The Bench, therefore, noted that in the absence of any decision that provides precedent, it required the Tribunal to resort to an examination of the provisions of the Finance Act, 1994 to resolve the problem.
It was further observed –
+ The attempt of service tax authorities has been to bring the deputation of an employee whose salaries and compensation had been reimbursed by the borrowing company within the definition in section 65(105)(k) and the definition of 'manpower recruitment and supply agency' in section 65.
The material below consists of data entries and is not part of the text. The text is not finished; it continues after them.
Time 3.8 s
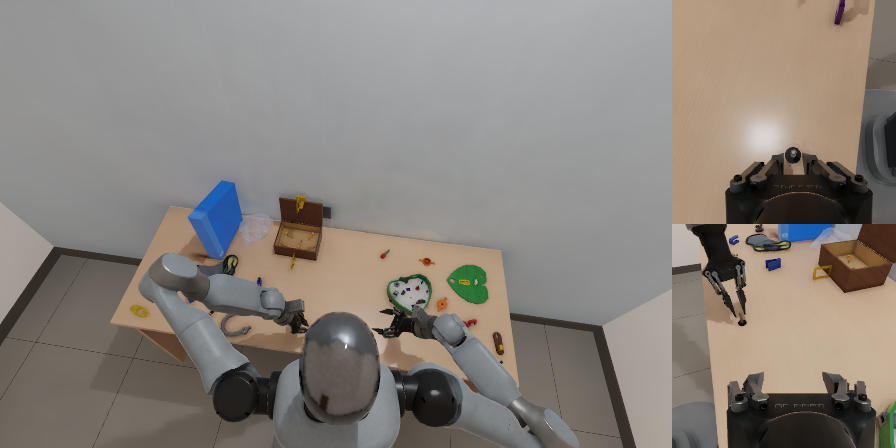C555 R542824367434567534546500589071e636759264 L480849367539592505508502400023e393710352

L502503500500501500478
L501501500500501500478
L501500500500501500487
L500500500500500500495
Adverting to the apex court decisions in Intercontinental Consultants and Technocrats Pvt. Ltd. - 2018-TIOL-76-SC-ST, Bengal Shrachi Housing Development Limited and anr - 2017-TIOL-414-SC-ST and Bombay Tyre International Ltd. and Ors - 2002-TIOL-33-SC-CX-LB, it was also observed –
++ Finding of the Hon'ble Supreme Court in re Intercontinental Consultants and Technocrats P Ltd. that the inclusion of value in section 66 imposing the tax on service restricted the scope of value to the service itself till the subsequent incorporation of Explanation in section 67 of Finance Act, 1994 would also lead to the further conclusion that levy of tax is permitted by law contingent upon there being a value inherent as consideration for the service and not a provision of service gratis to which a value could be assigned under the relevant Rules.
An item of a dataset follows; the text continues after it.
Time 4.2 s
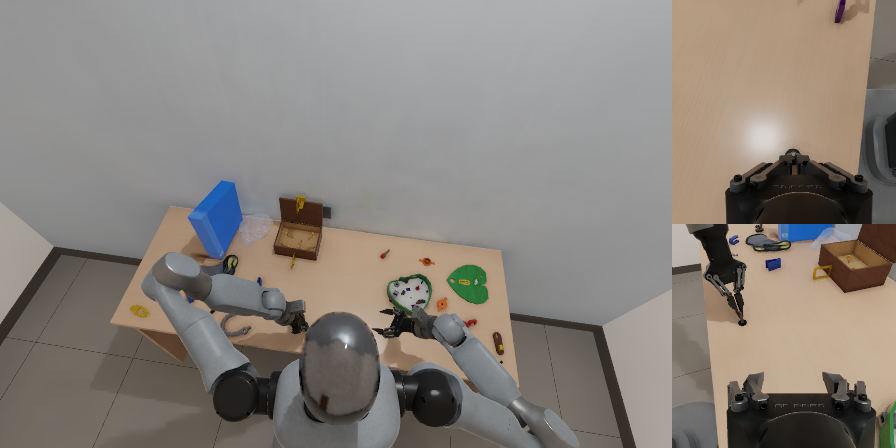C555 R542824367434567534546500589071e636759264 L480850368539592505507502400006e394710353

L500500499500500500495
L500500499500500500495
++ There is no allegation in the show cause notice, or in the impugned order, that the appellant had retained any amount from out of the payment received from the group company, thus, discrediting the receipt of any consideration by the appellant.
++ There is no provision in the relevant rules for computing the value in the absence of consideration even though provisions exist for monetising consideration other than in money. Absence of consideration is not the same as uncountable consideration requiring rules for conversion.
Concluding that in the absence of any consideration, there is no taxable service and, in the absence of taxable service, leviability of tax would not arise, the appeal was allowed.